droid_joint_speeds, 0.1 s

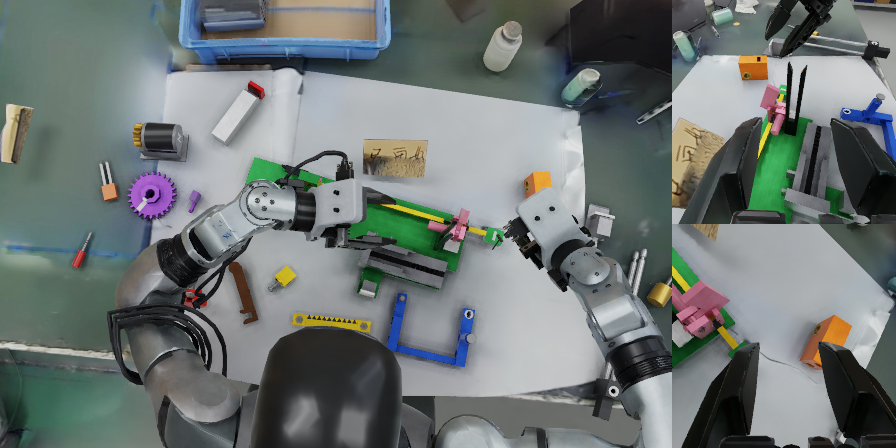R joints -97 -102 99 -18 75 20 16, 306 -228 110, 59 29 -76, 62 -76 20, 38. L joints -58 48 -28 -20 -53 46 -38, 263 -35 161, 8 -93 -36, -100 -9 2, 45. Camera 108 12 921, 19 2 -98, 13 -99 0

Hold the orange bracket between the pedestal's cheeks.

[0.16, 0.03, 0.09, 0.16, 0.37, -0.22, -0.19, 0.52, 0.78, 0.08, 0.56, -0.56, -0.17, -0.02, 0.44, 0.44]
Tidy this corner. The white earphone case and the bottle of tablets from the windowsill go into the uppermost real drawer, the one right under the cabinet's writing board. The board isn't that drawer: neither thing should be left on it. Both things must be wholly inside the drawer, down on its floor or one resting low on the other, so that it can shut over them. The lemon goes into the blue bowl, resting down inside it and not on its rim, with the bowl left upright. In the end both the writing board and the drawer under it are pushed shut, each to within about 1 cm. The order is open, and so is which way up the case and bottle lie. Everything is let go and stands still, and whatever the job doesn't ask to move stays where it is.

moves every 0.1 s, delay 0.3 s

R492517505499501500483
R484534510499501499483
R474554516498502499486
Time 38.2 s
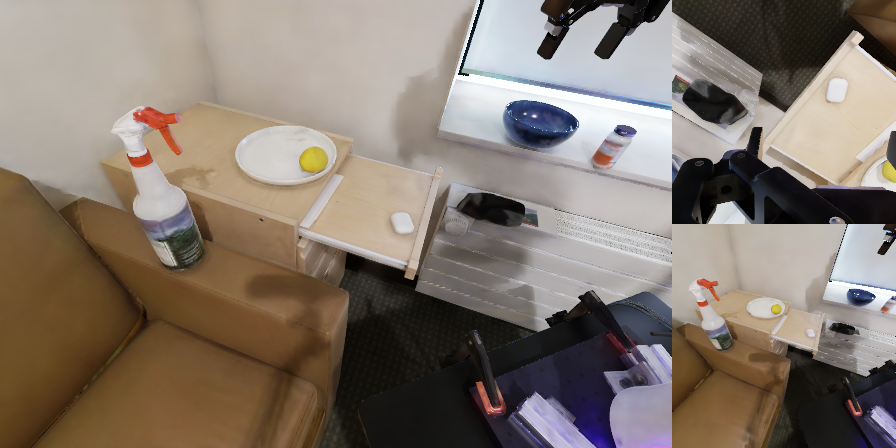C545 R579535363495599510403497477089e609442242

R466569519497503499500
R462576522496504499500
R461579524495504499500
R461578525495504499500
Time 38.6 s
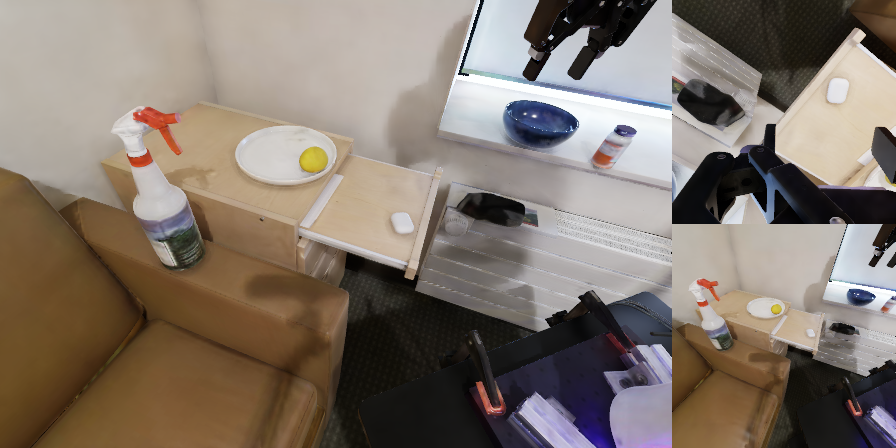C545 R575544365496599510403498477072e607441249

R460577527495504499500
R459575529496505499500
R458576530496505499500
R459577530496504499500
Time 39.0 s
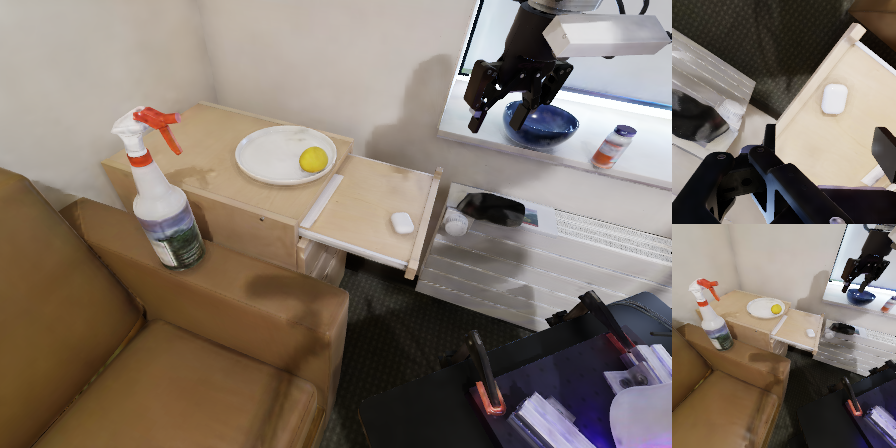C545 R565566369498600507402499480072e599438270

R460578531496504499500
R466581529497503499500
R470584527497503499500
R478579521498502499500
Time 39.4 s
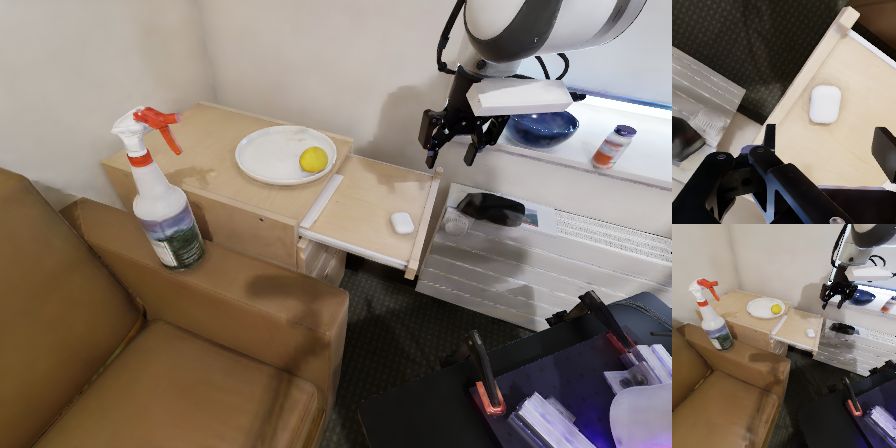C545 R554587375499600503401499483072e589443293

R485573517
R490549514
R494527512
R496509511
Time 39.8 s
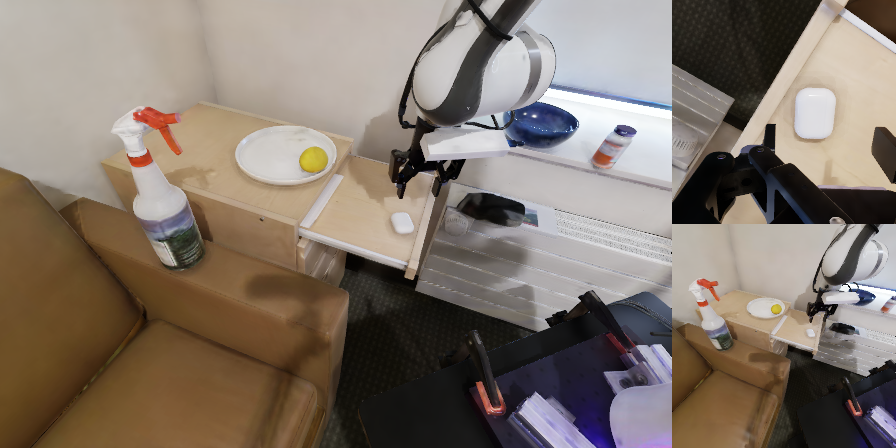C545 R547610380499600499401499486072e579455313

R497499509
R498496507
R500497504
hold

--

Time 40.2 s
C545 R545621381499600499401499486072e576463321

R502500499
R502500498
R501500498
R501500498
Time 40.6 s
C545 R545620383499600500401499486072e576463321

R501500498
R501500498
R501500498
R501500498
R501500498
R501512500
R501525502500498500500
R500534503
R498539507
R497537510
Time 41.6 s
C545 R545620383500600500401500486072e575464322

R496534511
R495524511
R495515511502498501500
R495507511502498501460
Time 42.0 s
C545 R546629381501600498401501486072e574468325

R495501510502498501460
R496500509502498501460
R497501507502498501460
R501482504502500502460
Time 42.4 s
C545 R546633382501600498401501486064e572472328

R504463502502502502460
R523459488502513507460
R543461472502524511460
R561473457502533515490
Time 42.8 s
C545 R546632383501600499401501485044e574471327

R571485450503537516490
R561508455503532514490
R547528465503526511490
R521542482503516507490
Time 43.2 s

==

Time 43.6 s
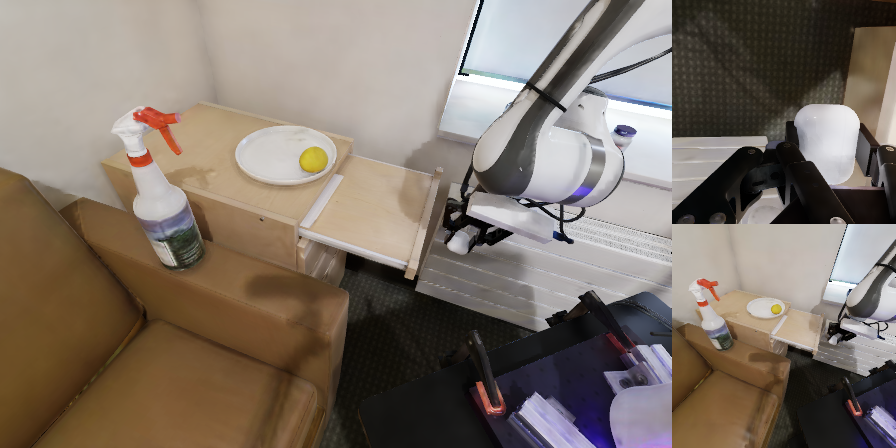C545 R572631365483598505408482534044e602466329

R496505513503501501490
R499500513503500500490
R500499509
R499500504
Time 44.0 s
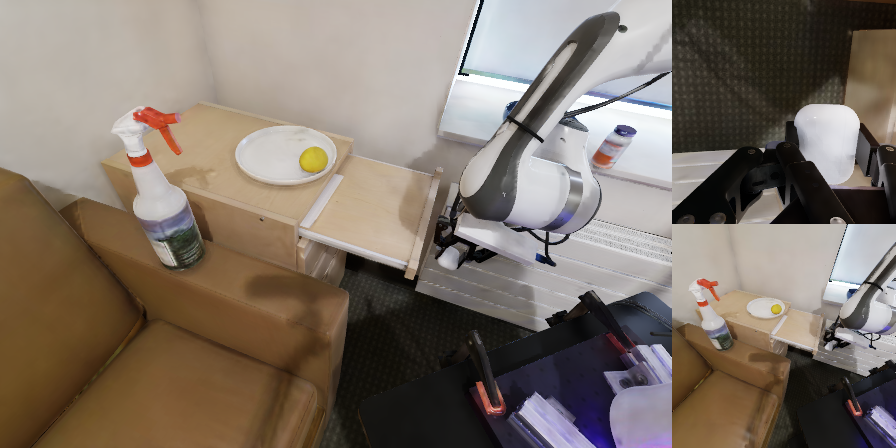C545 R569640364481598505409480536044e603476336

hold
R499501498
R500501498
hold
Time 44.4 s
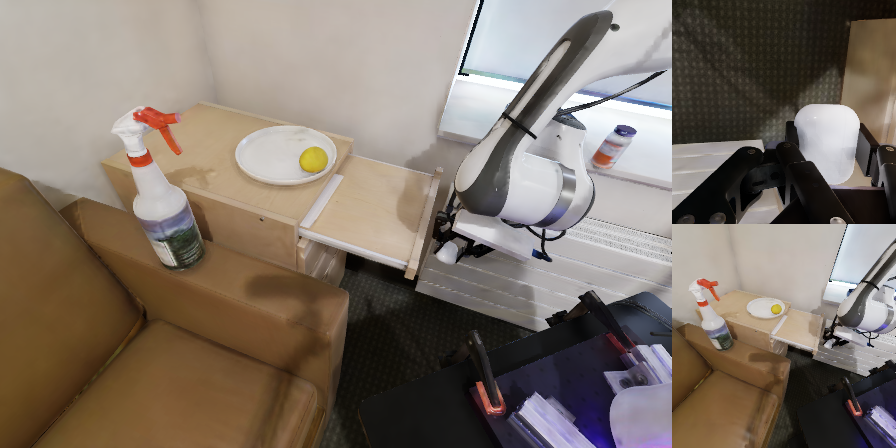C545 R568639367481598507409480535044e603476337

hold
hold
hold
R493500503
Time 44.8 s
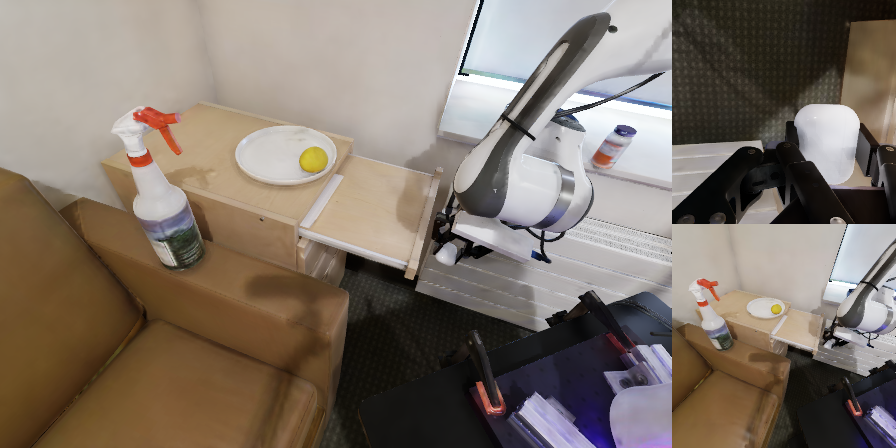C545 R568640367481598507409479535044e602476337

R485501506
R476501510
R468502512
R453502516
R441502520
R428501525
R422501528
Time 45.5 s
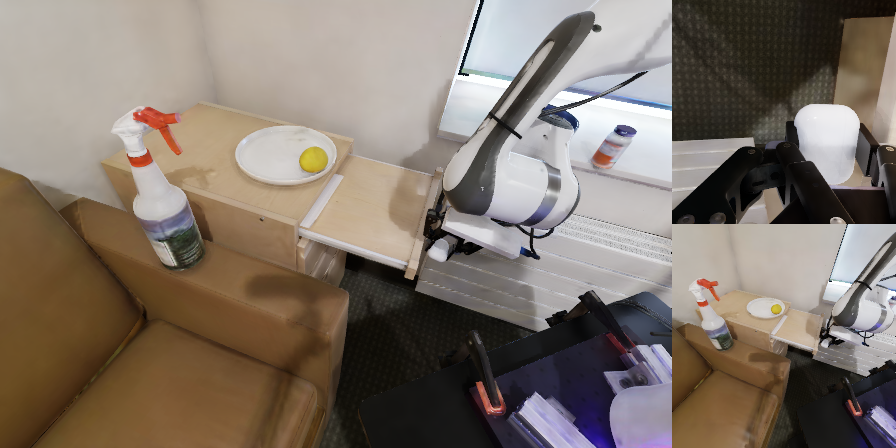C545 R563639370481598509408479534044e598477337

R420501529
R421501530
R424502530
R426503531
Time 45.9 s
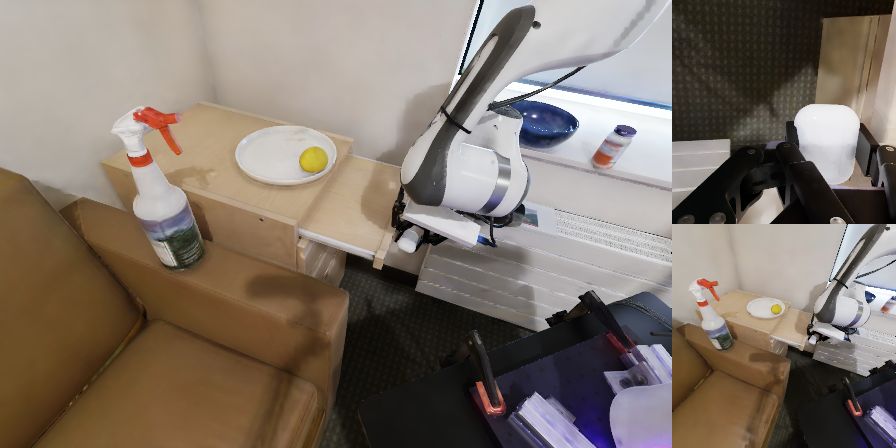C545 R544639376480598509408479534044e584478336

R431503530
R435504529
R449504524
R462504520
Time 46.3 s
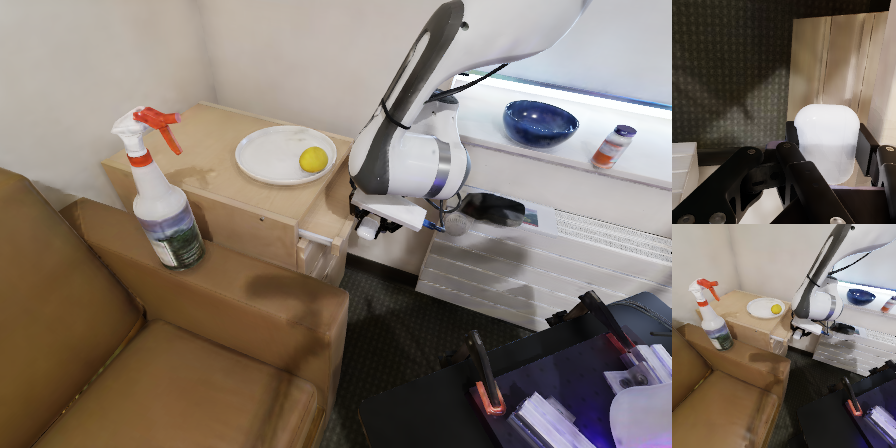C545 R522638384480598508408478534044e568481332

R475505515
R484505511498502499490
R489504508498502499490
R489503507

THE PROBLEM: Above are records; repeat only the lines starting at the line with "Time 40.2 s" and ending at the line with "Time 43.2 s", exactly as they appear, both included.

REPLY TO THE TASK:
Time 40.2 s
C545 R545621381499600499401499486072e576463321

R502500499
R502500498
R501500498
R501500498
Time 40.6 s
C545 R545620383499600500401499486072e576463321

R501500498
R501500498
R501500498
R501500498
R501500498
R501512500
R501525502500498500500
R500534503
R498539507
R497537510
Time 41.6 s
C545 R545620383500600500401500486072e575464322

R496534511
R495524511
R495515511502498501500
R495507511502498501460
Time 42.0 s
C545 R546629381501600498401501486072e574468325

R495501510502498501460
R496500509502498501460
R497501507502498501460
R501482504502500502460
Time 42.4 s
C545 R546633382501600498401501486064e572472328

R504463502502502502460
R523459488502513507460
R543461472502524511460
R561473457502533515490
Time 42.8 s
C545 R546632383501600499401501485044e574471327

R571485450503537516490
R561508455503532514490
R547528465503526511490
R521542482503516507490
Time 43.2 s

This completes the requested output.